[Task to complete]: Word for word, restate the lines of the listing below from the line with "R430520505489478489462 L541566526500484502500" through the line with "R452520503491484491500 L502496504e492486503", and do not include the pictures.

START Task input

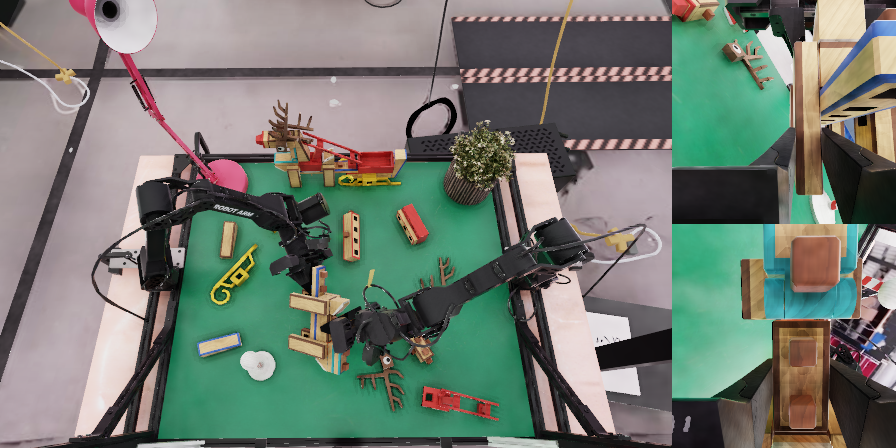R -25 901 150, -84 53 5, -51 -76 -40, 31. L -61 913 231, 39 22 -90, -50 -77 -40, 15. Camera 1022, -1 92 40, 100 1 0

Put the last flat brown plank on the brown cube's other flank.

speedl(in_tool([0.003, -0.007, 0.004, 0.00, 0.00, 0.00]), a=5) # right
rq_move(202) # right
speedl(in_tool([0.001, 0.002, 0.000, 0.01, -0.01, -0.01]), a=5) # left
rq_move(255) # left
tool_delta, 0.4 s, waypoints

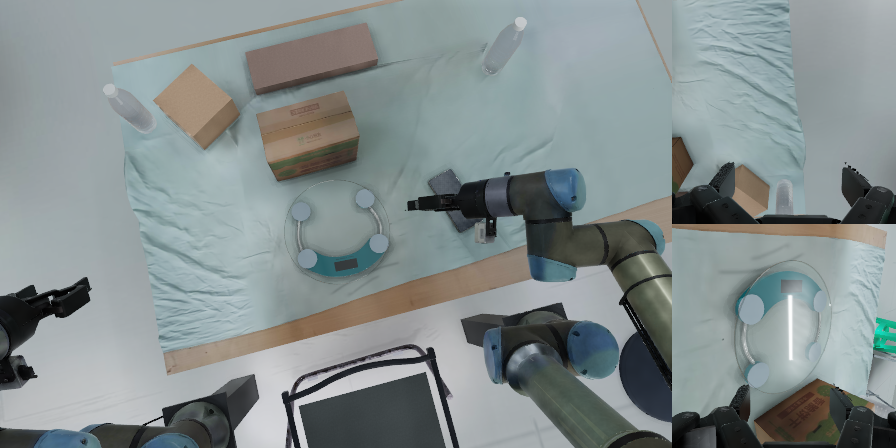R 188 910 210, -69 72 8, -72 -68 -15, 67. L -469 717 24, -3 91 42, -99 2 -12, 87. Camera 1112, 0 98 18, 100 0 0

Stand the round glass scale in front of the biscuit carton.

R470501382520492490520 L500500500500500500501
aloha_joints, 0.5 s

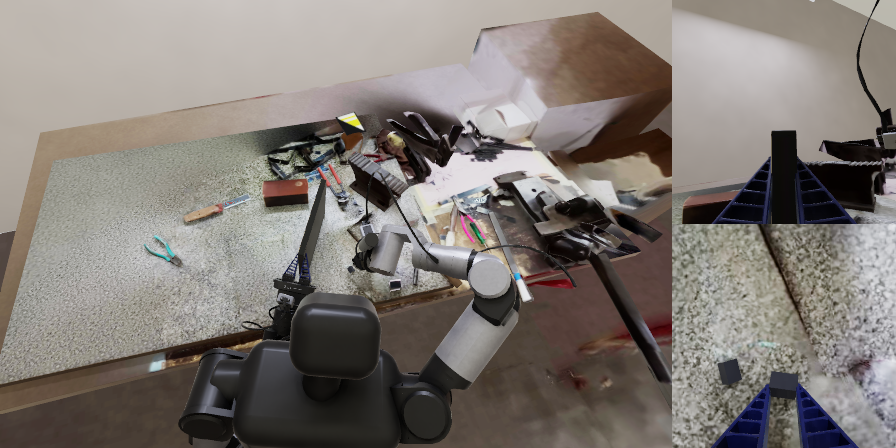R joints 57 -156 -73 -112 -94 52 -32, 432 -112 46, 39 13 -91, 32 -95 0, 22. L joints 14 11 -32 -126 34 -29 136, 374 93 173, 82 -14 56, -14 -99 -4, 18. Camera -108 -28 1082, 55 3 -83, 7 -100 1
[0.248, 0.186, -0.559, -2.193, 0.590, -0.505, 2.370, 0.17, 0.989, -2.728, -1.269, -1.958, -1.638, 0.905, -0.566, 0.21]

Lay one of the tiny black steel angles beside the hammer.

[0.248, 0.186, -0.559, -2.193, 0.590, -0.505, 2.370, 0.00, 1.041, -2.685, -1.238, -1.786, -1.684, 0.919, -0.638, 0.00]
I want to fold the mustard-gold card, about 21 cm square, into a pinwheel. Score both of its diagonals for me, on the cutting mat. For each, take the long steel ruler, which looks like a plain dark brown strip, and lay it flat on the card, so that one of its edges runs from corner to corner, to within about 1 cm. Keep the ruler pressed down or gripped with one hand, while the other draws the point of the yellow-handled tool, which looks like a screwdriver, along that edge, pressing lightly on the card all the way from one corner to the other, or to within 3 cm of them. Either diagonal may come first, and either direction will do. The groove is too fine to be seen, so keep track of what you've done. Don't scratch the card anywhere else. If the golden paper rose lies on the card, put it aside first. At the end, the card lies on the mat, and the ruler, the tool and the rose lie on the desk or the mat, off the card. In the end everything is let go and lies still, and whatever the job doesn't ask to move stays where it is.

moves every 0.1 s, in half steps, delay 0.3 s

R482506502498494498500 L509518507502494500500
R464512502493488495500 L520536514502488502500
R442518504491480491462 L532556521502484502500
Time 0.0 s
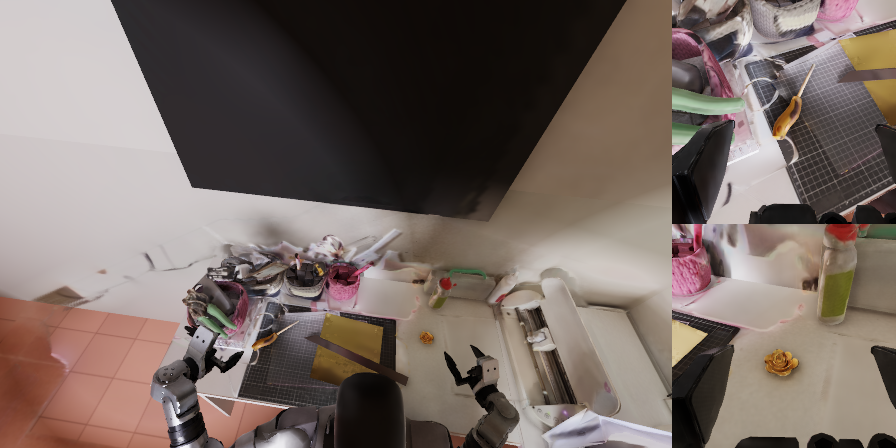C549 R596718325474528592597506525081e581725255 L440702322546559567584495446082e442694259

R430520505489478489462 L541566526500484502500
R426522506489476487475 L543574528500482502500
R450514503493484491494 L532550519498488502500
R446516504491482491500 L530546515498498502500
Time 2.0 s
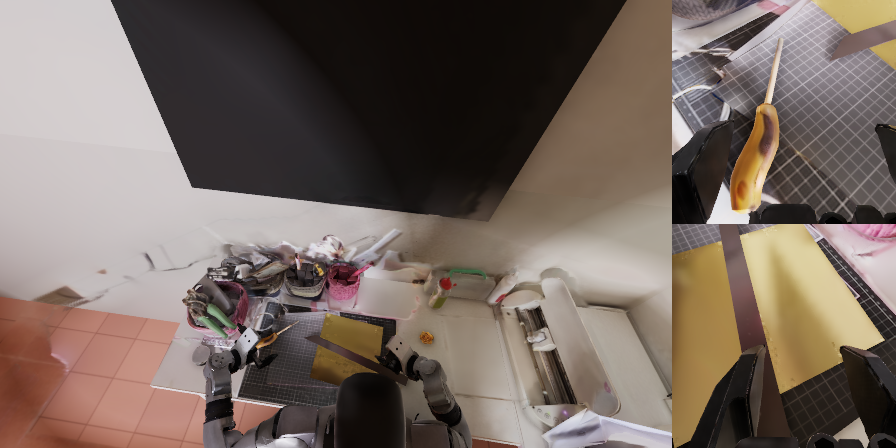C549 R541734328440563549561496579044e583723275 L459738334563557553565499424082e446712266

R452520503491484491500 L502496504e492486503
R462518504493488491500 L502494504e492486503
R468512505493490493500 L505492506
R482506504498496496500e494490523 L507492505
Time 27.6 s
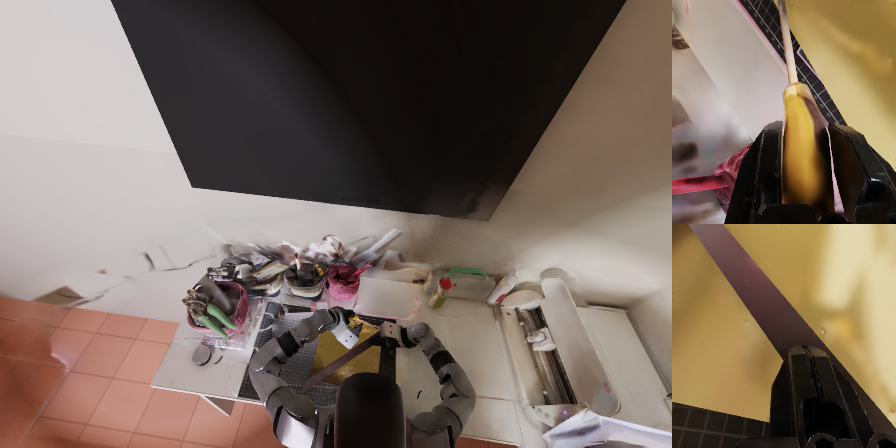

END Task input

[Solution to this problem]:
R430520505489478489462 L541566526500484502500
R426522506489476487475 L543574528500482502500
R450514503493484491494 L532550519498488502500
R446516504491482491500 L530546515498498502500
Time 2.0 s
C549 R541734328440563549561496579044e583723275 L459738334563557553565499424082e446712266

R452520503491484491500 L502496504e492486503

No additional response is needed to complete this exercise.